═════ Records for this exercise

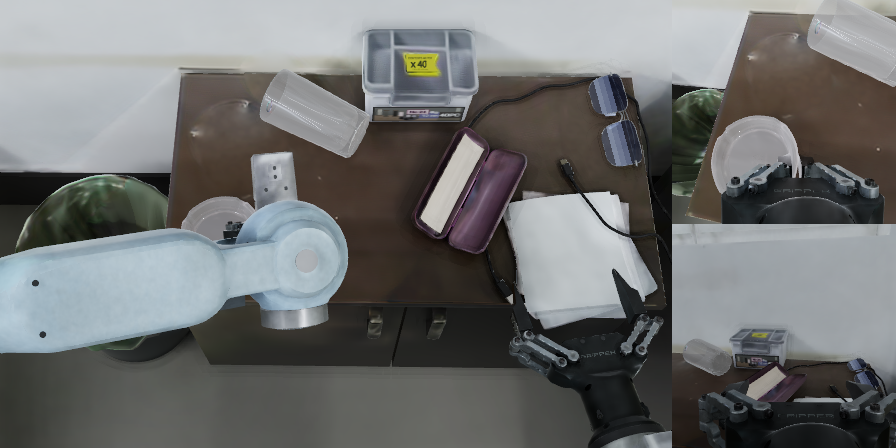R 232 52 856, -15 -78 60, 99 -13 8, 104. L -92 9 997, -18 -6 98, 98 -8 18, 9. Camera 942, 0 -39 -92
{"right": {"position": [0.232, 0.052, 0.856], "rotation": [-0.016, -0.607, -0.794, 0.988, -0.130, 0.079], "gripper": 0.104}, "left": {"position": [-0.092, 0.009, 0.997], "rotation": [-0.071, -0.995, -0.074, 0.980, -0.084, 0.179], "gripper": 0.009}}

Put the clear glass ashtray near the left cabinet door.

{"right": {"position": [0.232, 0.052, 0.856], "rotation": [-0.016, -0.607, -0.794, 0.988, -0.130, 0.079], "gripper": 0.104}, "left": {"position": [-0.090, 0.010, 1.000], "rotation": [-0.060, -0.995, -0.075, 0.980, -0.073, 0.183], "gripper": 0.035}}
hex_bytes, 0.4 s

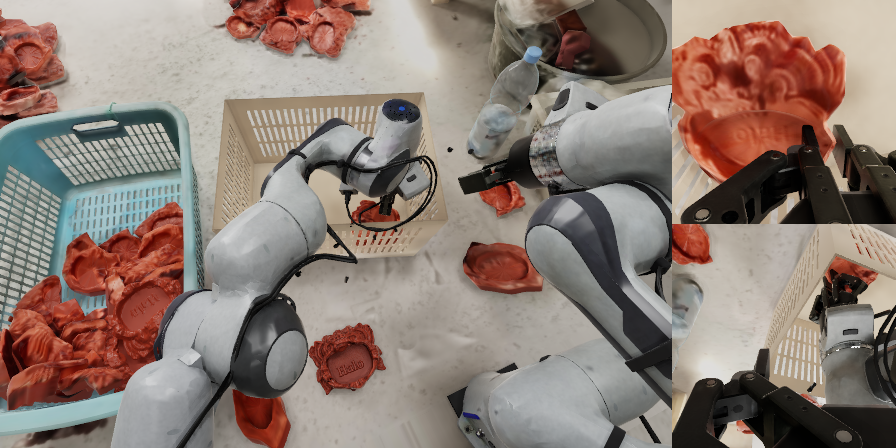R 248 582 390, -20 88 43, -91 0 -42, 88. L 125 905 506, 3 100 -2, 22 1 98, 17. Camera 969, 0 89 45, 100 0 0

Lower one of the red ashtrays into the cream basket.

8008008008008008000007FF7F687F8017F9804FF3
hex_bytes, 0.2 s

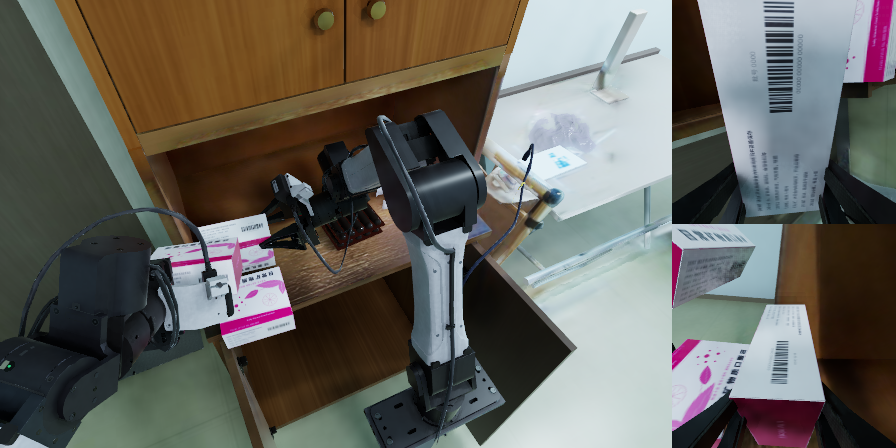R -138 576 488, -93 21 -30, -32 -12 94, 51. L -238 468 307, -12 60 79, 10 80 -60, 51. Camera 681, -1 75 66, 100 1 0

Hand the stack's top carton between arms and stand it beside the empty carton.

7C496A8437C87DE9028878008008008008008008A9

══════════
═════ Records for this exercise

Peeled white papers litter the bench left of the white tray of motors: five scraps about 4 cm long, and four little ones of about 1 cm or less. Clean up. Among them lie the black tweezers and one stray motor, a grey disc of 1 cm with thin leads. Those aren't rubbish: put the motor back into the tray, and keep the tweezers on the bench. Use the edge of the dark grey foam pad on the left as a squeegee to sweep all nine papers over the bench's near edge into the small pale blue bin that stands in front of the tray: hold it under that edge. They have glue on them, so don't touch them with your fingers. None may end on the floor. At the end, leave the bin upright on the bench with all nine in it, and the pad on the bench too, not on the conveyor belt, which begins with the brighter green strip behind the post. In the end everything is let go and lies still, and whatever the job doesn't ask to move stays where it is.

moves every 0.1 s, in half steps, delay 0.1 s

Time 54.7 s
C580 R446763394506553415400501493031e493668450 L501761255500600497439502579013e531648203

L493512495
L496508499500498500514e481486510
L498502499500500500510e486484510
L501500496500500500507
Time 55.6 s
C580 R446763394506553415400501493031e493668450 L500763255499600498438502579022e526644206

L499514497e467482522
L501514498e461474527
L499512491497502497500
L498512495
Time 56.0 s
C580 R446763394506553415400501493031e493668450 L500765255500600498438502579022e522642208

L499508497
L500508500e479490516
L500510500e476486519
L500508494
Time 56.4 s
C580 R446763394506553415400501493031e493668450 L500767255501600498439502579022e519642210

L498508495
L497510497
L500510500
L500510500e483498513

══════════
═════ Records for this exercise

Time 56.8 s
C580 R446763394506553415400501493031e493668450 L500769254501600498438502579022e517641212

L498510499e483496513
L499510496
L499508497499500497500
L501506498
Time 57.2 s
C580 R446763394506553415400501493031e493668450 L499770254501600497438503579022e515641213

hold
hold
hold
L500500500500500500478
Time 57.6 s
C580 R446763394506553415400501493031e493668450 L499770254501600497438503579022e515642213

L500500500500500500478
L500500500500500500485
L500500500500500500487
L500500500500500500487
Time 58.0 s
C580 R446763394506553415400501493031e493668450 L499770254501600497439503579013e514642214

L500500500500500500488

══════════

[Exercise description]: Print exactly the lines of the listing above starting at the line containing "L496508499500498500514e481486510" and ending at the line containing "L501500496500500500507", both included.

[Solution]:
L496508499500498500514e481486510
L498502499500500500510e486484510
L501500496500500500507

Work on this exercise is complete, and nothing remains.